Others have argued that Clinton was being persecuted by the Republicans and so was unable to function properly as president when the al-Qaida threat was looming. This, of course, has an element of truth to it. Some (but not all) of the attacks on Clinton were unwarranted and extreme in the period from January 1998 onward. But that still doesn't excuse Clinton's negligence up until 1998, the period of the most serious failures, when al-Qaida was most vulnerable to disruption. And it assumes, as all such Clinton defenses assume, that the president could have done nothing about the scandal. This is a false assumption. A president who put his country ahead of himself would have settled the Paula Jones suit. He would have realized that the presidency is not a part-time job, and that it is more important to be free to tackle vital matters of state than to avoid the humiliation of a settled sexual harassment suit. A responsible president puts his constitutional duties first, the most important of which is the protection of American citizens from attacks by foreign entities. By fighting the Jones suit to the bitter end, by lying under oath and adopting brutal political warfare to defend himself, the president essentially put his own interests above the nation's. At the time, many of us believed we were simply lucky to have such a scandal in what we saw as peaceful times. We were wrong. While Clinton was defending himself, al-Qaida was girding to attack a defenseless nation.
Was Clinton the only one to blame? Surely not. Plenty of bureaucrats put their own petty turf wars before a successful anti-terrorist strategy. Others responsible include a hostile Congress, an inept FBI and CIA, and a general public insouciance toward a threat that few took seriously. But none of this exculpates the commander in chief. It is his job to warn the country of danger. It is his job to bang bureaucratic heads together to avoid a national security disaster. Again, it is simply not true that the public would have balked at serious measures to deal with terrorism if the president had taken the initiative. Dick Morris' own polls showed this. And Clinton had seen those polls in his first term. Indeed, Clinton had all the information he needed and all the authority he needed and all the luck he needed to do what had to be done. And he didn't do it.

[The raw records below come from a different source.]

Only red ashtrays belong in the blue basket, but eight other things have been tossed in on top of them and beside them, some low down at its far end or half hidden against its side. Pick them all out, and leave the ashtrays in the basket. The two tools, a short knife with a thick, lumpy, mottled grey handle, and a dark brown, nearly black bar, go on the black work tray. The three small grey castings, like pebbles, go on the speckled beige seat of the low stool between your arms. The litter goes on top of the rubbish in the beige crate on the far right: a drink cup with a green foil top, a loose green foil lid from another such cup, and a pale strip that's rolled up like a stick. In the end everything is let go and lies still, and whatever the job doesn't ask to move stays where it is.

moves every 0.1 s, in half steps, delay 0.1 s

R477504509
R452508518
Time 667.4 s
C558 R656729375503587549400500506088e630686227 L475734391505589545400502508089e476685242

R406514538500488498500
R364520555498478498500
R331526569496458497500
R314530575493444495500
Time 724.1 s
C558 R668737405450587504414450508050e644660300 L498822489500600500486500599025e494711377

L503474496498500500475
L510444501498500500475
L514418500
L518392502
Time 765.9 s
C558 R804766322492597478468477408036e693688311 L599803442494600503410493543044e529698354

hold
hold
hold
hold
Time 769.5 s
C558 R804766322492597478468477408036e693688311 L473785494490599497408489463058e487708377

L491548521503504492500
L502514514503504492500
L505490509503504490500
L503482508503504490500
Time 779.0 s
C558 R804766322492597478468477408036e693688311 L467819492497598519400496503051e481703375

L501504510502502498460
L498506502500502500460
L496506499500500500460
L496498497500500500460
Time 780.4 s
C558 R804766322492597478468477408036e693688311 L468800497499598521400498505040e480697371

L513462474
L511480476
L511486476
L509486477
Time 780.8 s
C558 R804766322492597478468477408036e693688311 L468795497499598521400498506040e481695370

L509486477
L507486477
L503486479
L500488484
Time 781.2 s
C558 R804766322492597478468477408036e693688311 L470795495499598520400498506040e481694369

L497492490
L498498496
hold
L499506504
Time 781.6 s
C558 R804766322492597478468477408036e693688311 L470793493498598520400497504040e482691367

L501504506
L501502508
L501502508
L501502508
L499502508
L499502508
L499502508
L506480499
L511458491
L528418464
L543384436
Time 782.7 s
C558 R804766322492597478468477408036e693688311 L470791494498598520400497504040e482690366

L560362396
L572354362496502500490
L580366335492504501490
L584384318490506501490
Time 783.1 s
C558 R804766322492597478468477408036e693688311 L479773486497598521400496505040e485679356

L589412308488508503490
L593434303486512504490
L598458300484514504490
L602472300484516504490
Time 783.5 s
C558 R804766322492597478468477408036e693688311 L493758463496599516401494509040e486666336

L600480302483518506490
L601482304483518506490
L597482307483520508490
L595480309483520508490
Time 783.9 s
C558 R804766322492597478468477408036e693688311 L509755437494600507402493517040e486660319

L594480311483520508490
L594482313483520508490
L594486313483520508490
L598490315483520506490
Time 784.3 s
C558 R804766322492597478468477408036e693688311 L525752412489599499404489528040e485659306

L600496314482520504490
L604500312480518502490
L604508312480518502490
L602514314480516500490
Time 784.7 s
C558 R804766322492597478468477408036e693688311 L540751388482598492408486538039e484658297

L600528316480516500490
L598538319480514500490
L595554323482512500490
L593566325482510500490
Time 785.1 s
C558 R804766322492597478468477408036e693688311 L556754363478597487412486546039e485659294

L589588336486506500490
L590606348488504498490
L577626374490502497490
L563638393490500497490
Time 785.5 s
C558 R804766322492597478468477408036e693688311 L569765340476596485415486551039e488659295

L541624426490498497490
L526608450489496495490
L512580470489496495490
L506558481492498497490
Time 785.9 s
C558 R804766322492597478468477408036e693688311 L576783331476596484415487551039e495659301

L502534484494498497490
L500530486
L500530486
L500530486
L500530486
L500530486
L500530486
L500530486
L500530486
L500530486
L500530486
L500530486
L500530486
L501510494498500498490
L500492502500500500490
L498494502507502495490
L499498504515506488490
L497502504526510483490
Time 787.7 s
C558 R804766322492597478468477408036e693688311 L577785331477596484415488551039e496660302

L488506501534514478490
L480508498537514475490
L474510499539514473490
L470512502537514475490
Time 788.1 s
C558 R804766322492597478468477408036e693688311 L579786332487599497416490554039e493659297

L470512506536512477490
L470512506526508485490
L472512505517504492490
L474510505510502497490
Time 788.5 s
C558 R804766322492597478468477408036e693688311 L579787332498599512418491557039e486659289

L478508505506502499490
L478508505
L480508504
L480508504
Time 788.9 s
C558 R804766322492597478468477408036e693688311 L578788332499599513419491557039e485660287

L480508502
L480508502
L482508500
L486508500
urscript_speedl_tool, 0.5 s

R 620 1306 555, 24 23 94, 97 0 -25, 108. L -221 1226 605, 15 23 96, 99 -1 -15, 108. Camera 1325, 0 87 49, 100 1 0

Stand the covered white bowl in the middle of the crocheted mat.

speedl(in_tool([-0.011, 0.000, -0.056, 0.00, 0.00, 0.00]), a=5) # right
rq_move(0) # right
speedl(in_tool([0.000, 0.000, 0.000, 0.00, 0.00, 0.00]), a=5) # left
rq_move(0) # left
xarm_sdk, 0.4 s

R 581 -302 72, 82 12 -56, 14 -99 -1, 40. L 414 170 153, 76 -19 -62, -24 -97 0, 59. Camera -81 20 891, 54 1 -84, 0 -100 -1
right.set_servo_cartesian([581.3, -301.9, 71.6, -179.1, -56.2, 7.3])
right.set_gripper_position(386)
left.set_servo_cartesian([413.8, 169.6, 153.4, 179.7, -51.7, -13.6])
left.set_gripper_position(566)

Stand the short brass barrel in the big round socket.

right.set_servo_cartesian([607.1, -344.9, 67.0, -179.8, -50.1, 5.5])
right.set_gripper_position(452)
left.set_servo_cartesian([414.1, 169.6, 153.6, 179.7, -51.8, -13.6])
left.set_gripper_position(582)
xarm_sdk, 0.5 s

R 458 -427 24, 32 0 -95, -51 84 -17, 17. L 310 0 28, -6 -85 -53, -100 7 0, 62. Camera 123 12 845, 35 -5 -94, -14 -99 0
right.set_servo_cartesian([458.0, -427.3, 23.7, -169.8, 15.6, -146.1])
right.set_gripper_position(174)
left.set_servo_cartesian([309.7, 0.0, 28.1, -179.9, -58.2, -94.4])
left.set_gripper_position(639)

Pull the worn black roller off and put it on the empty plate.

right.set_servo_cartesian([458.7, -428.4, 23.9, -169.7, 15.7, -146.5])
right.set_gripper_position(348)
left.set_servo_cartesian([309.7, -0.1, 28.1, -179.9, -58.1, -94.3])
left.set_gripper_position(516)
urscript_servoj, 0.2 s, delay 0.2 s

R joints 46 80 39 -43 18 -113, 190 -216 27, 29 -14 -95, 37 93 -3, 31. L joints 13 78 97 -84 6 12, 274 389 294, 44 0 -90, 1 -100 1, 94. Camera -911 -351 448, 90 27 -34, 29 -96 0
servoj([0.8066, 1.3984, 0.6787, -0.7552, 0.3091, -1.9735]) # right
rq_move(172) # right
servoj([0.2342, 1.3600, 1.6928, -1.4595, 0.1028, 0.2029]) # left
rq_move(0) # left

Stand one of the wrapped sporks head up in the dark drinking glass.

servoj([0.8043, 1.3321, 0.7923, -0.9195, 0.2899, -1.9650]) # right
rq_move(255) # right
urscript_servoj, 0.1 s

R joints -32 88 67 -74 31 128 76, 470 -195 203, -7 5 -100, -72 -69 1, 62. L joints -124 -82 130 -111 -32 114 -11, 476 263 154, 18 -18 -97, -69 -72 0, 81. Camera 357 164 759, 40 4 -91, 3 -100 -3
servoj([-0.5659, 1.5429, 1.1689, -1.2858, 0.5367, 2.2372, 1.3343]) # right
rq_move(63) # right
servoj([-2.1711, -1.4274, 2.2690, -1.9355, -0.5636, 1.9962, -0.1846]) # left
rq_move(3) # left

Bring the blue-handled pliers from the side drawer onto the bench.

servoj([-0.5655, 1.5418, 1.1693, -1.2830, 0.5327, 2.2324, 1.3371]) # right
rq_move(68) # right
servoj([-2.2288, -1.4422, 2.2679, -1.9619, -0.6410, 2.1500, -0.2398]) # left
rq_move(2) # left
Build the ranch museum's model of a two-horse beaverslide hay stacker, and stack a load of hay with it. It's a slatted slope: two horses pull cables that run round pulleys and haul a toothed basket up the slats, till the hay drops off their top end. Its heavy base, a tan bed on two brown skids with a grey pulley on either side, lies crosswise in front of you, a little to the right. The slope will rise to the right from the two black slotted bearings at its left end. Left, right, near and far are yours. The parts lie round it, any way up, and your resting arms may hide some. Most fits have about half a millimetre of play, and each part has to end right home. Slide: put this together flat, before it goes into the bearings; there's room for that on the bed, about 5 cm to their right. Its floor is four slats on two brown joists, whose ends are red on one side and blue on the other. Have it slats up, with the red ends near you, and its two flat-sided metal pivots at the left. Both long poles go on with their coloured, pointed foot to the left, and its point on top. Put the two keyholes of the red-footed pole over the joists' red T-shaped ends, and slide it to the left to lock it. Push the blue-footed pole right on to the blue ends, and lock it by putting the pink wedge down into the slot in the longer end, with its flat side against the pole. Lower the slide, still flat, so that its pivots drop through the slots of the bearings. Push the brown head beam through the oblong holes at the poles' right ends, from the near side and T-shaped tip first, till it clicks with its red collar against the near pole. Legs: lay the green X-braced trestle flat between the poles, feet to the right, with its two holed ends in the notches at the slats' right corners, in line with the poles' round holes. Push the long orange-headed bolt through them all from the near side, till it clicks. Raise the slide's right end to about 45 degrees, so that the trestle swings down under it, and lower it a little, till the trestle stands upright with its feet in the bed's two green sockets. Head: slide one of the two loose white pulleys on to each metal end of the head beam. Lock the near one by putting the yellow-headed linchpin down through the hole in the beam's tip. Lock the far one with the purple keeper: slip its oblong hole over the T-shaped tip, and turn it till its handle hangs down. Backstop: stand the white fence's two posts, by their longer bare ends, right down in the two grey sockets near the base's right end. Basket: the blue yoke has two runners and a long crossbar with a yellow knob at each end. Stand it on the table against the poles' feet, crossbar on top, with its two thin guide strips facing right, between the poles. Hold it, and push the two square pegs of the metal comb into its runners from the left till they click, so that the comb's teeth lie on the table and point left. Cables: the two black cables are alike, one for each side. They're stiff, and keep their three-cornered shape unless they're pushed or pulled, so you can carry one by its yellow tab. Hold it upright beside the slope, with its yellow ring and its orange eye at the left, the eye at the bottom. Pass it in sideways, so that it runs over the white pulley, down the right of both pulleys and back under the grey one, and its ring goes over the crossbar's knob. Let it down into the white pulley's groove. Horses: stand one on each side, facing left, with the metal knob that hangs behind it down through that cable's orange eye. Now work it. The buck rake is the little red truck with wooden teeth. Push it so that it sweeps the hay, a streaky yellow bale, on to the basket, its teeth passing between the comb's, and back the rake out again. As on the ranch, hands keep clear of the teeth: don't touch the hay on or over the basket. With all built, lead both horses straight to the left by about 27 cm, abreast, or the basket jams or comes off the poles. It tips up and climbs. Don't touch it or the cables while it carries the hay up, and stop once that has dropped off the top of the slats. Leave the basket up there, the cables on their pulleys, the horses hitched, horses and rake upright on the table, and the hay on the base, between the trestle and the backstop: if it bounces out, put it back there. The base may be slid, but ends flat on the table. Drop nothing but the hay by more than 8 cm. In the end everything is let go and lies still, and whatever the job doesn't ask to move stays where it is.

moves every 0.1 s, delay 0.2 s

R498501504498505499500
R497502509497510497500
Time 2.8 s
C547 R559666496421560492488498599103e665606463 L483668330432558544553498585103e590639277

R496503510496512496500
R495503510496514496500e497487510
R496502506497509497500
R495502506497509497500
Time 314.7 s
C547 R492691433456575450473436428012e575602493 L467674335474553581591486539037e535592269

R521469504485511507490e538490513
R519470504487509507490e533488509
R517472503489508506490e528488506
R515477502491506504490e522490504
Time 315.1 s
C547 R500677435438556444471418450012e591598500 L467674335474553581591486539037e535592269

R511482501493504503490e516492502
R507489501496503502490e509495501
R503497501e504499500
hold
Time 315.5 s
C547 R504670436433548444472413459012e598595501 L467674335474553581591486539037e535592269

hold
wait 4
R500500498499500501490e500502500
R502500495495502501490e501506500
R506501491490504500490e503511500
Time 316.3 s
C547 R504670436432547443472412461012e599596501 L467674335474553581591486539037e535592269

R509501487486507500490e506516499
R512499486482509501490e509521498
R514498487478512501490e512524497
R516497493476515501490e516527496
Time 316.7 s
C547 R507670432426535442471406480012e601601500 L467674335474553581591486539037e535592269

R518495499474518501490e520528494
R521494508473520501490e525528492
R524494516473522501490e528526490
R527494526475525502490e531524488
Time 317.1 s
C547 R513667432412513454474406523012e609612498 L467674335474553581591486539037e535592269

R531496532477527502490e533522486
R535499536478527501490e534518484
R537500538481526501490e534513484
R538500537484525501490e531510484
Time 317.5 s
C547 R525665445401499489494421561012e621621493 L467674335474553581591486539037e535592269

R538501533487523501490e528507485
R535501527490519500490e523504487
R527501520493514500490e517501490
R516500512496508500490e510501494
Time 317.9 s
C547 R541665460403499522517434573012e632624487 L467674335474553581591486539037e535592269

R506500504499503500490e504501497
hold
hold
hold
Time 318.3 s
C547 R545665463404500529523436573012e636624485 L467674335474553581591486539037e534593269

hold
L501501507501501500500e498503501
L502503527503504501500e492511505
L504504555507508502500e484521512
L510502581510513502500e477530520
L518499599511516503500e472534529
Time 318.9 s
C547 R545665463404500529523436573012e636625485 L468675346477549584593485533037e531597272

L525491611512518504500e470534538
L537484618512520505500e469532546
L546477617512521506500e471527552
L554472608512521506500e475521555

No objective review of the Clinton administration's record on terrorism can escape this simple conclusion. The bulk of the domestic responsibility for the security and intelligence failures that led to Sept. 11 must be laid at the feet of the commander in chief for the bulk of the previous eight years. No, he was not responsible for Sept. 11. Full responsibility lies with al-Qaida. But he was more responsible than anyone for the gaping holes in national security and intelligence that made Sept. 11 possible. The buck must stop with him -- this time. The most damning verdict is in the words of a "senior Clinton official" who said the following to Joe Klein of the New Yorker: "Clinton spent less concentrated attention on national defense than any other president in recent memory. He could learn an issue very quickly, but he wasn't very interested in getting his hands dirty with detail work. His style was procrastination, seeing where everyone was, before taking action. This was truer in his first term than in his second, but even when he began to pay attention he was severely constrained by public opinion and his own unwillingness to take risks."
In most matters, this kind of caution, wishful thinking and procrastination can be forgiven and even overlooked. In matters of vital national security, it is close to criminal negligence. The Clinton legacy may have many good things in it -- economic growth and welfare reform among them. But it must also be revised now to include thousands of casualties in the ashes of ground zero -- ordinary people who trusted their president to protect them, and whose president ultimately betrayed that trust.